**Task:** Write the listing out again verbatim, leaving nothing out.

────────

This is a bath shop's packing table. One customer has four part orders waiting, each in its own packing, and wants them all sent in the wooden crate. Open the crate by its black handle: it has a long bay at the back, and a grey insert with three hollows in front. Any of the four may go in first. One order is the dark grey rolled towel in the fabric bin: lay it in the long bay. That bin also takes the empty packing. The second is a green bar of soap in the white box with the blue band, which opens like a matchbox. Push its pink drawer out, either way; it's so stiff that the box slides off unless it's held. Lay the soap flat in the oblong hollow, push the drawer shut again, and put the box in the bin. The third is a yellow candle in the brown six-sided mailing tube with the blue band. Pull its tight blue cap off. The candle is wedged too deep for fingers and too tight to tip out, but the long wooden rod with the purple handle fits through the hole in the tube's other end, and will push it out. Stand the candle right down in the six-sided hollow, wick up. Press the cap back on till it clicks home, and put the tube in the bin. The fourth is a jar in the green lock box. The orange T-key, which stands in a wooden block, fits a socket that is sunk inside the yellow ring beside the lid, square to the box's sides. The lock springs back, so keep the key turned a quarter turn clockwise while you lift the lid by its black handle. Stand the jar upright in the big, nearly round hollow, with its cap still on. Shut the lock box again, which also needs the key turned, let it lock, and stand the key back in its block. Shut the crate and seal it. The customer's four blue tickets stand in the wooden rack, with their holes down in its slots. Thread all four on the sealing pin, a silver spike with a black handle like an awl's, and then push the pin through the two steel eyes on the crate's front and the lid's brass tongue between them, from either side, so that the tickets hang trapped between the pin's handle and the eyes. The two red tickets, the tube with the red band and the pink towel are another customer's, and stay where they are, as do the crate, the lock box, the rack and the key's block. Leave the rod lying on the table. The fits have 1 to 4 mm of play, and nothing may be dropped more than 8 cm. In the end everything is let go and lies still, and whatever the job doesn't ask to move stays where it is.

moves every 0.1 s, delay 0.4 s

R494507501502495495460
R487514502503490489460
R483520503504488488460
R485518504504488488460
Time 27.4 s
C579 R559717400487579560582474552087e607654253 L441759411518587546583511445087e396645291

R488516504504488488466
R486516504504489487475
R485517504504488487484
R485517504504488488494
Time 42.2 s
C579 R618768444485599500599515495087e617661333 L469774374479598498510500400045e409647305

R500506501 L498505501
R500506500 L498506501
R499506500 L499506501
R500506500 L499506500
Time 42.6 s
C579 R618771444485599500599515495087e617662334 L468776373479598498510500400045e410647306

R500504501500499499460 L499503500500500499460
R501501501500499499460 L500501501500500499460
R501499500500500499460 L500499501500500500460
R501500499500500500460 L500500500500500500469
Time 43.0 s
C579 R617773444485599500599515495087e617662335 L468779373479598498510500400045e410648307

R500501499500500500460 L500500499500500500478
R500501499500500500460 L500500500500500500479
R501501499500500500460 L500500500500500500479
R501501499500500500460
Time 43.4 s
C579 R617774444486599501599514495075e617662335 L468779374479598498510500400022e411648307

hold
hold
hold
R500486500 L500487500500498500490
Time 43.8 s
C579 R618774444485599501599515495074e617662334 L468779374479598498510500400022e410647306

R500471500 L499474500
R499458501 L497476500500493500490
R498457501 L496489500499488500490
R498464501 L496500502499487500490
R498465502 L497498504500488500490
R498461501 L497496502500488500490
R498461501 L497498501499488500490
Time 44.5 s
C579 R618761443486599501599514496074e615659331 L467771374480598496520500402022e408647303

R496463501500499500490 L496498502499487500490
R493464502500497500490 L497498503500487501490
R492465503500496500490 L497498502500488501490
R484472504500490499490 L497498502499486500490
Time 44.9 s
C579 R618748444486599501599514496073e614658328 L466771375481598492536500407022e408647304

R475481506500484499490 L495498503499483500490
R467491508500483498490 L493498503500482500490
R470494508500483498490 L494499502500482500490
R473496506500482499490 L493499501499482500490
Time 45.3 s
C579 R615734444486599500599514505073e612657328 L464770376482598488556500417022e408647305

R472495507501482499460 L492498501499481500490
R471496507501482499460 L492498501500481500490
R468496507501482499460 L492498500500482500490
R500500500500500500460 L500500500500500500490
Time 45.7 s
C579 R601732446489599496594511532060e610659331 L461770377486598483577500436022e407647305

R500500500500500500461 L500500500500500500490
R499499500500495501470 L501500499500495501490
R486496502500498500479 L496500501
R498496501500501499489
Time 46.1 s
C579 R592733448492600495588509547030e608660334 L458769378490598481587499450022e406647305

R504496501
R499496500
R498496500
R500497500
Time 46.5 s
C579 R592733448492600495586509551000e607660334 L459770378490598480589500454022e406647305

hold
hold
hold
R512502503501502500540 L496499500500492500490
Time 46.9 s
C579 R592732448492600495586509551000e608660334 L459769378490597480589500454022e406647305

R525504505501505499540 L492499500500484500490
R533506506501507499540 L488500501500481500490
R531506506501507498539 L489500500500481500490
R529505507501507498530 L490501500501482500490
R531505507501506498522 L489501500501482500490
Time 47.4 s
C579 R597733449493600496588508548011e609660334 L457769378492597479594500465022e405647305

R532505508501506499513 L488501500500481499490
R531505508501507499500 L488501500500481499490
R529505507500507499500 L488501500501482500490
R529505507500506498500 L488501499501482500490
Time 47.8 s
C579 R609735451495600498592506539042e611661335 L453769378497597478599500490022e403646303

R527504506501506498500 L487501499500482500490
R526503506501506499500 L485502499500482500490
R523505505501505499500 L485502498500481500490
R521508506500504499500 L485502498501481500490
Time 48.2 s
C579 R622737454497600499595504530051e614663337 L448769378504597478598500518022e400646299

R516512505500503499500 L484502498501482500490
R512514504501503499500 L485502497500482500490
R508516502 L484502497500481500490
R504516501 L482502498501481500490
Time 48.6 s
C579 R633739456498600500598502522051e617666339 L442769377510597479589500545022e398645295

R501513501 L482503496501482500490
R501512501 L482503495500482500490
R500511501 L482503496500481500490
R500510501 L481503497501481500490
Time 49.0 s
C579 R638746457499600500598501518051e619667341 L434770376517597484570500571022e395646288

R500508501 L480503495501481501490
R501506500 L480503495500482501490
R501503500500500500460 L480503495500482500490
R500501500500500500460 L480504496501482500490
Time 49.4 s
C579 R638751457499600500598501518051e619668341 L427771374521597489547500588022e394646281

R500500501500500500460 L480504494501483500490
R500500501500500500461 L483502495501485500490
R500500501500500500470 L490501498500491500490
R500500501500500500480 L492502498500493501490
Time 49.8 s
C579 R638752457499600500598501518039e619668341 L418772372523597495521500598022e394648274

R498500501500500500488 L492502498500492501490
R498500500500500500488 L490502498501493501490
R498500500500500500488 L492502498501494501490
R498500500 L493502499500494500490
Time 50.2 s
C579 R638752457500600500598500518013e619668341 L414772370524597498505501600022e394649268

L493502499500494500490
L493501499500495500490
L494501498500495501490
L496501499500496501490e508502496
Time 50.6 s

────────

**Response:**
This is a bath shop's packing table. One customer has four part orders waiting, each in its own packing, and wants them all sent in the wooden crate. Open the crate by its black handle: it has a long bay at the back, and a grey insert with three hollows in front. Any of the four may go in first. One order is the dark grey rolled towel in the fabric bin: lay it in the long bay. That bin also takes the empty packing. The second is a green bar of soap in the white box with the blue band, which opens like a matchbox. Push its pink drawer out, either way; it's so stiff that the box slides off unless it's held. Lay the soap flat in the oblong hollow, push the drawer shut again, and put the box in the bin. The third is a yellow candle in the brown six-sided mailing tube with the blue band. Pull its tight blue cap off. The candle is wedged too deep for fingers and too tight to tip out, but the long wooden rod with the purple handle fits through the hole in the tube's other end, and will push it out. Stand the candle right down in the six-sided hollow, wick up. Press the cap back on till it clicks home, and put the tube in the bin. The fourth is a jar in the green lock box. The orange T-key, which stands in a wooden block, fits a socket that is sunk inside the yellow ring beside the lid, square to the box's sides. The lock springs back, so keep the key turned a quarter turn clockwise while you lift the lid by its black handle. Stand the jar upright in the big, nearly round hollow, with its cap still on. Shut the lock box again, which also needs the key turned, let it lock, and stand the key back in its block. Shut the crate and seal it. The customer's four blue tickets stand in the wooden rack, with their holes down in its slots. Thread all four on the sealing pin, a silver spike with a black handle like an awl's, and then push the pin through the two steel eyes on the crate's front and the lid's brass tongue between them, from either side, so that the tickets hang trapped between the pin's handle and the eyes. The two red tickets, the tube with the red band and the pink towel are another customer's, and stay where they are, as do the crate, the lock box, the rack and the key's block. Leave the rod lying on the table. The fits have 1 to 4 mm of play, and nothing may be dropped more than 8 cm. In the end everything is let go and lies still, and whatever the job doesn't ask to move stays where it is.

moves every 0.1 s, delay 0.4 s

R494507501502495495460
R487514502503490489460
R483520503504488488460
R485518504504488488460
Time 27.4 s
C579 R559717400487579560582474552087e607654253 L441759411518587546583511445087e396645291

R488516504504488488466
R486516504504489487475
R485517504504488487484
R485517504504488488494
Time 42.2 s
C579 R618768444485599500599515495087e617661333 L469774374479598498510500400045e409647305

R500506501 L498505501
R500506500 L498506501
R499506500 L499506501
R500506500 L499506500
Time 42.6 s
C579 R618771444485599500599515495087e617662334 L468776373479598498510500400045e410647306

R500504501500499499460 L499503500500500499460
R501501501500499499460 L500501501500500499460
R501499500500500499460 L500499501500500500460
R501500499500500500460 L500500500500500500469
Time 43.0 s
C579 R617773444485599500599515495087e617662335 L468779373479598498510500400045e410648307

R500501499500500500460 L500500499500500500478
R500501499500500500460 L500500500500500500479
R501501499500500500460 L500500500500500500479
R501501499500500500460
Time 43.4 s
C579 R617774444486599501599514495075e617662335 L468779374479598498510500400022e411648307

hold
hold
hold
R500486500 L500487500500498500490
Time 43.8 s
C579 R618774444485599501599515495074e617662334 L468779374479598498510500400022e410647306

R500471500 L499474500
R499458501 L497476500500493500490
R498457501 L496489500499488500490
R498464501 L496500502499487500490
R498465502 L497498504500488500490
R498461501 L497496502500488500490
R498461501 L497498501499488500490
Time 44.5 s
C579 R618761443486599501599514496074e615659331 L467771374480598496520500402022e408647303

R496463501500499500490 L496498502499487500490
R493464502500497500490 L497498503500487501490
R492465503500496500490 L497498502500488501490
R484472504500490499490 L497498502499486500490
Time 44.9 s
C579 R618748444486599501599514496073e614658328 L466771375481598492536500407022e408647304

R475481506500484499490 L495498503499483500490
R467491508500483498490 L493498503500482500490
R470494508500483498490 L494499502500482500490
R473496506500482499490 L493499501499482500490
Time 45.3 s
C579 R615734444486599500599514505073e612657328 L464770376482598488556500417022e408647305

R472495507501482499460 L492498501499481500490
R471496507501482499460 L492498501500481500490
R468496507501482499460 L492498500500482500490
R500500500500500500460 L500500500500500500490
Time 45.7 s
C579 R601732446489599496594511532060e610659331 L461770377486598483577500436022e407647305

R500500500500500500461 L500500500500500500490
R499499500500495501470 L501500499500495501490
R486496502500498500479 L496500501
R498496501500501499489
Time 46.1 s
C579 R592733448492600495588509547030e608660334 L458769378490598481587499450022e406647305

R504496501
R499496500
R498496500
R500497500
Time 46.5 s
C579 R592733448492600495586509551000e607660334 L459770378490598480589500454022e406647305

hold
hold
hold
R512502503501502500540 L496499500500492500490
Time 46.9 s
C579 R592732448492600495586509551000e608660334 L459769378490597480589500454022e406647305

R525504505501505499540 L492499500500484500490
R533506506501507499540 L488500501500481500490
R531506506501507498539 L489500500500481500490
R529505507501507498530 L490501500501482500490
R531505507501506498522 L489501500501482500490
Time 47.4 s
C579 R597733449493600496588508548011e609660334 L457769378492597479594500465022e405647305

R532505508501506499513 L488501500500481499490
R531505508501507499500 L488501500500481499490
R529505507500507499500 L488501500501482500490
R529505507500506498500 L488501499501482500490
Time 47.8 s
C579 R609735451495600498592506539042e611661335 L453769378497597478599500490022e403646303

R527504506501506498500 L487501499500482500490
R526503506501506499500 L485502499500482500490
R523505505501505499500 L485502498500481500490
R521508506500504499500 L485502498501481500490
Time 48.2 s
C579 R622737454497600499595504530051e614663337 L448769378504597478598500518022e400646299

R516512505500503499500 L484502498501482500490
R512514504501503499500 L485502497500482500490
R508516502 L484502497500481500490
R504516501 L482502498501481500490
Time 48.6 s
C579 R633739456498600500598502522051e617666339 L442769377510597479589500545022e398645295

R501513501 L482503496501482500490
R501512501 L482503495500482500490
R500511501 L482503496500481500490
R500510501 L481503497501481500490
Time 49.0 s
C579 R638746457499600500598501518051e619667341 L434770376517597484570500571022e395646288

R500508501 L480503495501481501490
R501506500 L480503495500482501490
R501503500500500500460 L480503495500482500490
R500501500500500500460 L480504496501482500490
Time 49.4 s
C579 R638751457499600500598501518051e619668341 L427771374521597489547500588022e394646281

R500500501500500500460 L480504494501483500490
R500500501500500500461 L483502495501485500490
R500500501500500500470 L490501498500491500490
R500500501500500500480 L492502498500493501490
Time 49.8 s
C579 R638752457499600500598501518039e619668341 L418772372523597495521500598022e394648274

R498500501500500500488 L492502498500492501490
R498500500500500500488 L490502498501493501490
R498500500500500500488 L492502498501494501490
R498500500 L493502499500494500490
Time 50.2 s
C579 R638752457500600500598500518013e619668341 L414772370524597498505501600022e394649268

L493502499500494500490
L493501499500495500490
L494501498500495501490
L496501499500496501490e508502496
Time 50.6 s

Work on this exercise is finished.